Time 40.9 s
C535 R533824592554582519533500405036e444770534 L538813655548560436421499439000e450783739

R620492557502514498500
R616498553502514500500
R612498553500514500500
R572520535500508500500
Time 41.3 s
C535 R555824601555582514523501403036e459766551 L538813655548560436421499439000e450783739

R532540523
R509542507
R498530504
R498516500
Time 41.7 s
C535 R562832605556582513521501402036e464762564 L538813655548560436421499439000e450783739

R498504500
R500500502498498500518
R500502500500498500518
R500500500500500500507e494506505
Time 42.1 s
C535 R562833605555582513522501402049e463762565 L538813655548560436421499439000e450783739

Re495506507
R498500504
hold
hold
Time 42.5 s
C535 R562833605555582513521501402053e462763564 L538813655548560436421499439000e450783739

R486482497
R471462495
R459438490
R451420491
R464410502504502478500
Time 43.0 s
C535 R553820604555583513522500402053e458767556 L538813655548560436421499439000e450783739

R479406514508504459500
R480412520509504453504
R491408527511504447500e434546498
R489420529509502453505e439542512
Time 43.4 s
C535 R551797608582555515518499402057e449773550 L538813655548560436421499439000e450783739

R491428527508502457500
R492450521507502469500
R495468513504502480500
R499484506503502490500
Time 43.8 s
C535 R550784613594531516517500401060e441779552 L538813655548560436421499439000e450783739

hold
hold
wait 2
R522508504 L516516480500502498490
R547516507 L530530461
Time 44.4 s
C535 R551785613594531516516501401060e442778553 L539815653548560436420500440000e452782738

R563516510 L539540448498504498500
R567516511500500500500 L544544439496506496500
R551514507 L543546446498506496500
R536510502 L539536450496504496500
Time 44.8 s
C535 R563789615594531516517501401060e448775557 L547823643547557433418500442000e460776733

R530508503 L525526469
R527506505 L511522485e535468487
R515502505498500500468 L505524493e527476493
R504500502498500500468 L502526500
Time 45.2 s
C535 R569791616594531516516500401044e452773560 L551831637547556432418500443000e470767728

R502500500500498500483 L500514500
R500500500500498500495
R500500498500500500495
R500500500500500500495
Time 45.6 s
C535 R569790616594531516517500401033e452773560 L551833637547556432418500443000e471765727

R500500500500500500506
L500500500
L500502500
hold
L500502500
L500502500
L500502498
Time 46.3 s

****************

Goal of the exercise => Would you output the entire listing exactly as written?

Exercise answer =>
Time 40.9 s
C535 R533824592554582519533500405036e444770534 L538813655548560436421499439000e450783739

R620492557502514498500
R616498553502514500500
R612498553500514500500
R572520535500508500500
Time 41.3 s
C535 R555824601555582514523501403036e459766551 L538813655548560436421499439000e450783739

R532540523
R509542507
R498530504
R498516500
Time 41.7 s
C535 R562832605556582513521501402036e464762564 L538813655548560436421499439000e450783739

R498504500
R500500502498498500518
R500502500500498500518
R500500500500500500507e494506505
Time 42.1 s
C535 R562833605555582513522501402049e463762565 L538813655548560436421499439000e450783739

Re495506507
R498500504
hold
hold
Time 42.5 s
C535 R562833605555582513521501402053e462763564 L538813655548560436421499439000e450783739

R486482497
R471462495
R459438490
R451420491
R464410502504502478500
Time 43.0 s
C535 R553820604555583513522500402053e458767556 L538813655548560436421499439000e450783739

R479406514508504459500
R480412520509504453504
R491408527511504447500e434546498
R489420529509502453505e439542512
Time 43.4 s
C535 R551797608582555515518499402057e449773550 L538813655548560436421499439000e450783739

R491428527508502457500
R492450521507502469500
R495468513504502480500
R499484506503502490500
Time 43.8 s
C535 R550784613594531516517500401060e441779552 L538813655548560436421499439000e450783739

hold
hold
wait 2
R522508504 L516516480500502498490
R547516507 L530530461
Time 44.4 s
C535 R551785613594531516516501401060e442778553 L539815653548560436420500440000e452782738

R563516510 L539540448498504498500
R567516511500500500500 L544544439496506496500
R551514507 L543546446498506496500
R536510502 L539536450496504496500
Time 44.8 s
C535 R563789615594531516517501401060e448775557 L547823643547557433418500442000e460776733

R530508503 L525526469
R527506505 L511522485e535468487
R515502505498500500468 L505524493e527476493
R504500502498500500468 L502526500
Time 45.2 s
C535 R569791616594531516516500401044e452773560 L551831637547556432418500443000e470767728

R502500500500498500483 L500514500
R500500500500498500495
R500500498500500500495
R500500500500500500495
Time 45.6 s
C535 R569790616594531516517500401033e452773560 L551833637547556432418500443000e471765727

R500500500500500500506
L500500500
L500502500
hold
L500502500
L500502500
L500502498
Time 46.3 s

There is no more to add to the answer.